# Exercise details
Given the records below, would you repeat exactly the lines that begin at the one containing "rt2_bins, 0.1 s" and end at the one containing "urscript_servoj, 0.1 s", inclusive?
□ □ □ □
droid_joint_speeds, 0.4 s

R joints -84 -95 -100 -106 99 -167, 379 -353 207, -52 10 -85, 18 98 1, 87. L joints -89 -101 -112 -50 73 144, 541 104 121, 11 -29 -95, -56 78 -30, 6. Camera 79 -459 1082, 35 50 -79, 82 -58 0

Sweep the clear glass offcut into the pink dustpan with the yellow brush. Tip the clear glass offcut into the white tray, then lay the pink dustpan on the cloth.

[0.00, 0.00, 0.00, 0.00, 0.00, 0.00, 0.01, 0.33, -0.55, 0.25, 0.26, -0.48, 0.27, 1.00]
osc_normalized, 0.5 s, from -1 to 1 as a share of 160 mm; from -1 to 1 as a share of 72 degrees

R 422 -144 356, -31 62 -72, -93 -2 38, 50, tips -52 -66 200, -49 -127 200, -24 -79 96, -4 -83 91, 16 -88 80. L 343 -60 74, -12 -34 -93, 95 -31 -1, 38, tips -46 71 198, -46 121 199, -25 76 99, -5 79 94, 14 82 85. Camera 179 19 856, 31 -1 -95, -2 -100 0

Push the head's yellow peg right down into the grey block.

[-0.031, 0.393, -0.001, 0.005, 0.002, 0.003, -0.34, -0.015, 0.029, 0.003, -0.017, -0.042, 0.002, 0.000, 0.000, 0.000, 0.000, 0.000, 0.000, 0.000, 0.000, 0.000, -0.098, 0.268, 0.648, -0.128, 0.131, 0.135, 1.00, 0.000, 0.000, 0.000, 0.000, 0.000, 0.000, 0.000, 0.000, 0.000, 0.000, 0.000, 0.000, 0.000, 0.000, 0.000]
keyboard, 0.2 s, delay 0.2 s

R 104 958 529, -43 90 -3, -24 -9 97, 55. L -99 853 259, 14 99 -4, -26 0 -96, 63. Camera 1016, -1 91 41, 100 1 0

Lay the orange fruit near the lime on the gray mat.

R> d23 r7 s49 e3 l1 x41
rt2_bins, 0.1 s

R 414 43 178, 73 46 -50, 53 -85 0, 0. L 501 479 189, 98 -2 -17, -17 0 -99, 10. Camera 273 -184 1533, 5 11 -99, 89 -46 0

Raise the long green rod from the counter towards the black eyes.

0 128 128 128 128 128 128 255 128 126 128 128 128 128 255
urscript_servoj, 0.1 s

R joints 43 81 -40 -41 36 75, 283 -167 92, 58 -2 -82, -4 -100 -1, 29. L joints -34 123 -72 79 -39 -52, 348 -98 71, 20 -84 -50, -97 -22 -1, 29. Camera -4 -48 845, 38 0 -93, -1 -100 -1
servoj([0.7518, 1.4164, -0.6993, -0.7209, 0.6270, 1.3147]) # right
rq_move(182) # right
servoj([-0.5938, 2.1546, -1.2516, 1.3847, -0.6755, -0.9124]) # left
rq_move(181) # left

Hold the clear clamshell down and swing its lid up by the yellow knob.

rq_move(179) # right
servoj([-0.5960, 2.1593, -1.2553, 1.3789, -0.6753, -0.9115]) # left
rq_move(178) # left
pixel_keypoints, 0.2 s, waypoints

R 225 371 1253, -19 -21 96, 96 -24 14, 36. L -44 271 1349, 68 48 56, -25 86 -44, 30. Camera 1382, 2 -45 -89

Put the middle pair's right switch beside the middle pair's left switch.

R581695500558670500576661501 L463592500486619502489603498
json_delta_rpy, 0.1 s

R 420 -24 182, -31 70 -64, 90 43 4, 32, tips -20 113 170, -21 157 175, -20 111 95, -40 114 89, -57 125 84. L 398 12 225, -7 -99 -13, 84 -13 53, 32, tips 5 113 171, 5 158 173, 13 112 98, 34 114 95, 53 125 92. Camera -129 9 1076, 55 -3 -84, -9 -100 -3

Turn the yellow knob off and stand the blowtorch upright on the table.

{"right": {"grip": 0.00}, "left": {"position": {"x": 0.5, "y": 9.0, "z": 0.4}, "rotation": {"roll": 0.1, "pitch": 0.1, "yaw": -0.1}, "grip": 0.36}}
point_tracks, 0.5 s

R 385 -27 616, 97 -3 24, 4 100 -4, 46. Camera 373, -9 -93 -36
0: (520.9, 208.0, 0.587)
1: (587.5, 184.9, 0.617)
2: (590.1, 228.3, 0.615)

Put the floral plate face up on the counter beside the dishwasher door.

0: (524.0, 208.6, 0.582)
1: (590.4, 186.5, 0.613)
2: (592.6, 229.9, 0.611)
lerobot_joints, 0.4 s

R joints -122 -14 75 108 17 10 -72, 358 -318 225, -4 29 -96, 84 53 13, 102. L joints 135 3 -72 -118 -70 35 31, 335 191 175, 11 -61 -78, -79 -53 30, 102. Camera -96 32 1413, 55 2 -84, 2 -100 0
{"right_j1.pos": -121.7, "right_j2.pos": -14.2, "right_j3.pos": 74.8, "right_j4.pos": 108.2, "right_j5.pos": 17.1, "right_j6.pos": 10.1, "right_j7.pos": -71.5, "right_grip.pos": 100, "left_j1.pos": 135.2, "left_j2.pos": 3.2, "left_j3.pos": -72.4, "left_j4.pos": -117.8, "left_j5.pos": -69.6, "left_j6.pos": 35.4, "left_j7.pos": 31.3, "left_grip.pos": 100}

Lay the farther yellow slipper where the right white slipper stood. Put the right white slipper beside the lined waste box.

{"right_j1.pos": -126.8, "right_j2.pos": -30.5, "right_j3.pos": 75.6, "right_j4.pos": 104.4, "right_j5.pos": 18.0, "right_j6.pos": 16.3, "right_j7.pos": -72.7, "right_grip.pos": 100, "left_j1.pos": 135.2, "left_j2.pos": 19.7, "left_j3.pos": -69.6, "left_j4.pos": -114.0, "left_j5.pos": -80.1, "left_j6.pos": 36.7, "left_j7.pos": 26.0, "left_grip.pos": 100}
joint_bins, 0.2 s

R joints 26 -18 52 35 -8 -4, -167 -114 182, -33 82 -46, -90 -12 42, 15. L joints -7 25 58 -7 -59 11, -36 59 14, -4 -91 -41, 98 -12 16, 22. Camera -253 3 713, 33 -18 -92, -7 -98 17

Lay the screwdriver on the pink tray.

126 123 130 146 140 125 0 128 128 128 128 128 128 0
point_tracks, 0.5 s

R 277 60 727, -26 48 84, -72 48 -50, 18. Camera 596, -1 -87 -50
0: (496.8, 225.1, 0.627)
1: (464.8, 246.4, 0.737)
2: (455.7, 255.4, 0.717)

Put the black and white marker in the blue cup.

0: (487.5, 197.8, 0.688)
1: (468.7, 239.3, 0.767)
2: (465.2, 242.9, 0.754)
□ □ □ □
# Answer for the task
rt2_bins, 0.1 s

R 414 43 178, 73 46 -50, 53 -85 0, 0. L 501 479 189, 98 -2 -17, -17 0 -99, 10. Camera 273 -184 1533, 5 11 -99, 89 -46 0

Raise the long green rod from the counter towards the black eyes.

0 128 128 128 128 128 128 255 128 126 128 128 128 128 255
urscript_servoj, 0.1 s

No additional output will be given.